Application of a bayesian graded response model to characterize areas of disagreement between clinician and patient grading of symptomatic adverse events

Background: Traditional concordance metrics have shortcomings based on dataset characteristics (e.g., multiple attributes rated, missing data); therefore it is necessary to explore supplemental approaches to quantifying agreement between independent assessments. The purpose of this methodological paper is to apply an Item Response Theory (IRT)-based framework to an existing dataset that included unidimensional clinician and multiple attribute patient ratings of symptomatic adverse events (AEs), and explore the utility of this method in patient-reported outcome (PRO) and health-related quality of life (HRQOL) research. Methods: Data were derived from a National Cancer Institute-sponsored study examining the validity of a measurement system (PRO-CTCAE) for patient self-reporting of AEs in cancer patients receiving treatment (N = 940). AEs included 13 multiple attribute patient-reported symptoms that had corresponding unidimensional clinician AE grades. A Bayesian IRT Model was fitted to calculate the latent grading thresholds between raters. The posterior mean values of the model-fitted item responses were calculated to represent model-based AE grades obtained from patients and clinicians. Results: Model-based AE grades showed a general pattern of clinician underestimation relative to patient-graded AEs.
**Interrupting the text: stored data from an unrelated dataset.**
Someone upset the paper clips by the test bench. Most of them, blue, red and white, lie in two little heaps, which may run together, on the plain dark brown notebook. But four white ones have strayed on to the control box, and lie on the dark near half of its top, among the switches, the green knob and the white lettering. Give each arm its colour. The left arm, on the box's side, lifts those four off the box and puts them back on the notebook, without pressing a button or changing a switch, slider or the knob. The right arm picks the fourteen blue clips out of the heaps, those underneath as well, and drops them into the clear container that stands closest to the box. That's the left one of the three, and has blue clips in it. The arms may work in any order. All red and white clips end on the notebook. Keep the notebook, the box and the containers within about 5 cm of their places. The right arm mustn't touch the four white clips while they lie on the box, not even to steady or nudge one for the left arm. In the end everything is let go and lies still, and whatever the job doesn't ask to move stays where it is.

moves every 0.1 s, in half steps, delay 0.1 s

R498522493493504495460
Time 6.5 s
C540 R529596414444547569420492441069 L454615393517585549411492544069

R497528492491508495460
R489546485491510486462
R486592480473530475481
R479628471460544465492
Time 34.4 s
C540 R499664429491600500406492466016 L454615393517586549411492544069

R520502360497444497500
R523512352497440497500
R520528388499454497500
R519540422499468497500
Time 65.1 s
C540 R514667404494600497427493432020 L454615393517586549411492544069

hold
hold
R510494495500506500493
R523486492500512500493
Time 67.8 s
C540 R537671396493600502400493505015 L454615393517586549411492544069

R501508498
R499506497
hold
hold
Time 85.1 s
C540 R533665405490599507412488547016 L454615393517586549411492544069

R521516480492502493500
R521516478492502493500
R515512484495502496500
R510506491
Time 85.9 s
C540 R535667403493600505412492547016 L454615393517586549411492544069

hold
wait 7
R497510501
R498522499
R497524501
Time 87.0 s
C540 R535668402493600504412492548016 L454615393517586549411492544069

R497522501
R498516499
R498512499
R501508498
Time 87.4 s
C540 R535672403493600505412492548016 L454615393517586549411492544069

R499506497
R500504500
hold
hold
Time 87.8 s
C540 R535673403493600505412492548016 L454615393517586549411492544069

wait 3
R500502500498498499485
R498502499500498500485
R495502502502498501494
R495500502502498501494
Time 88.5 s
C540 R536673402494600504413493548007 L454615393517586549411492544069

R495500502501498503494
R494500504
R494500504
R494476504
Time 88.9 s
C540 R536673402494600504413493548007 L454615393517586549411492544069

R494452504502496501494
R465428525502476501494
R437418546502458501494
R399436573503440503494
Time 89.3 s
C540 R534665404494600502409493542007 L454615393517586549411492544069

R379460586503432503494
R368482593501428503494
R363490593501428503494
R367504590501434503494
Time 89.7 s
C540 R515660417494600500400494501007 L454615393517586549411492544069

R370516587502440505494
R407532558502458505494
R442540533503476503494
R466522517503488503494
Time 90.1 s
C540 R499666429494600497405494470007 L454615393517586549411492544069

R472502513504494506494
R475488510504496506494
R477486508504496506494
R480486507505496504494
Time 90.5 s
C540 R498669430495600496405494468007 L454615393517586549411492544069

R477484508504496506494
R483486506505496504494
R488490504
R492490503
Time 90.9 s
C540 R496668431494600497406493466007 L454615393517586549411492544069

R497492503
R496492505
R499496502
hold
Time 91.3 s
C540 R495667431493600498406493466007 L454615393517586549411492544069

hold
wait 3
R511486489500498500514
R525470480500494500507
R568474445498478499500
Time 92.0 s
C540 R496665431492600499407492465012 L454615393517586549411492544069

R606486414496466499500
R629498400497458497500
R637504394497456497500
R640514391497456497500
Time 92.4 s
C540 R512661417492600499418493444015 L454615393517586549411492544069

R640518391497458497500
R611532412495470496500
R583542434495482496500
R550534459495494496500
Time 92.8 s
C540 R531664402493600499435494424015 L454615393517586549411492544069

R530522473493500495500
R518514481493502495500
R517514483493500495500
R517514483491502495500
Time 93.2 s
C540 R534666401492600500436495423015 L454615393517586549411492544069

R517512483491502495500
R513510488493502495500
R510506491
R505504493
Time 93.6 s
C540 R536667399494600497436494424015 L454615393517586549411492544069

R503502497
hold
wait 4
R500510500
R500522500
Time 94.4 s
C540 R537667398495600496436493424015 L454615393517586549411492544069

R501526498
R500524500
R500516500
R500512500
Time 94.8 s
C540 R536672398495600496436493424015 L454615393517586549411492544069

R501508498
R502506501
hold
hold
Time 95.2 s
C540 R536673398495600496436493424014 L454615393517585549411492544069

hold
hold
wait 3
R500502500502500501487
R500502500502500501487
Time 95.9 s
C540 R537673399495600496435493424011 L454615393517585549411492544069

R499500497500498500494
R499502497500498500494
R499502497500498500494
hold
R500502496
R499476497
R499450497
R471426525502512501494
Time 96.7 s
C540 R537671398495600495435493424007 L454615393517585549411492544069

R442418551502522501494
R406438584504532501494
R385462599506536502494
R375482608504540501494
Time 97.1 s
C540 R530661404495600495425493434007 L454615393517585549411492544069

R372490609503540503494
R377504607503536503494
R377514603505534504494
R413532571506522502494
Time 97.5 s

However, the magnitude of clinician underestimation was associated with AE severity, such that clinicians’ underestimation was more pronounced for moderate/very severe model-estimated AEs, and less so with mild AEs. Conclusions: The Bayesian IRT approach reconciles multiple symptom attributes and elaborates on the patterns of clinician-patient non-concordance beyond that provided by traditional metrics. This IRT-based technique may be used as a supplemental tool to detect and characterize nuanced differences in patient-, clinician-, and proxy-based ratings of HRQOL and patient-centered outcomes. Trial registration: ClinicalTrials.gov NCT01031641. Registered 1 December 2009.